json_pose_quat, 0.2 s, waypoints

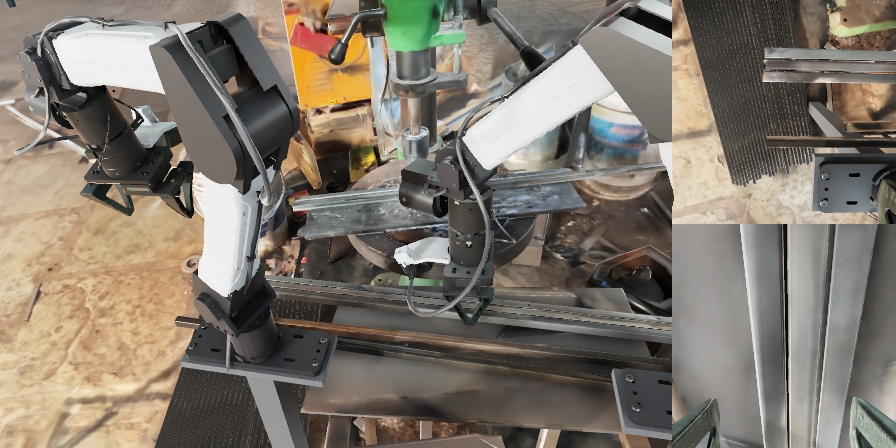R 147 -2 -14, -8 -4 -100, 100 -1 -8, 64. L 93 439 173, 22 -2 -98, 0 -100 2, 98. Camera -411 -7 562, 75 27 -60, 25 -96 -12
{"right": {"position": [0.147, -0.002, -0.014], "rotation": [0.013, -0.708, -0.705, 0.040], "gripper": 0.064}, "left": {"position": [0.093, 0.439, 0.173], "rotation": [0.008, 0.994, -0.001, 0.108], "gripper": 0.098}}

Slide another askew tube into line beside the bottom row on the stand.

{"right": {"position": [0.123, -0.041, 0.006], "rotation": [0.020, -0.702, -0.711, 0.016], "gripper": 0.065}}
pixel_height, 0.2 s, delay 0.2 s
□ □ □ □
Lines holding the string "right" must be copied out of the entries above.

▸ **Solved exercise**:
{"right": {"position": [0.147, -0.002, -0.014], "rotation": [0.013, -0.708, -0.705, 0.040], "gripper": 0.064}, "left": {"position": [0.093, 0.439, 0.173], "rotation": [0.008, 0.994, -0.001, 0.108], "gripper": 0.098}}
{"right": {"position": [0.123, -0.041, 0.006], "rotation": [0.020, -0.702, -0.711, 0.016], "gripper": 0.065}}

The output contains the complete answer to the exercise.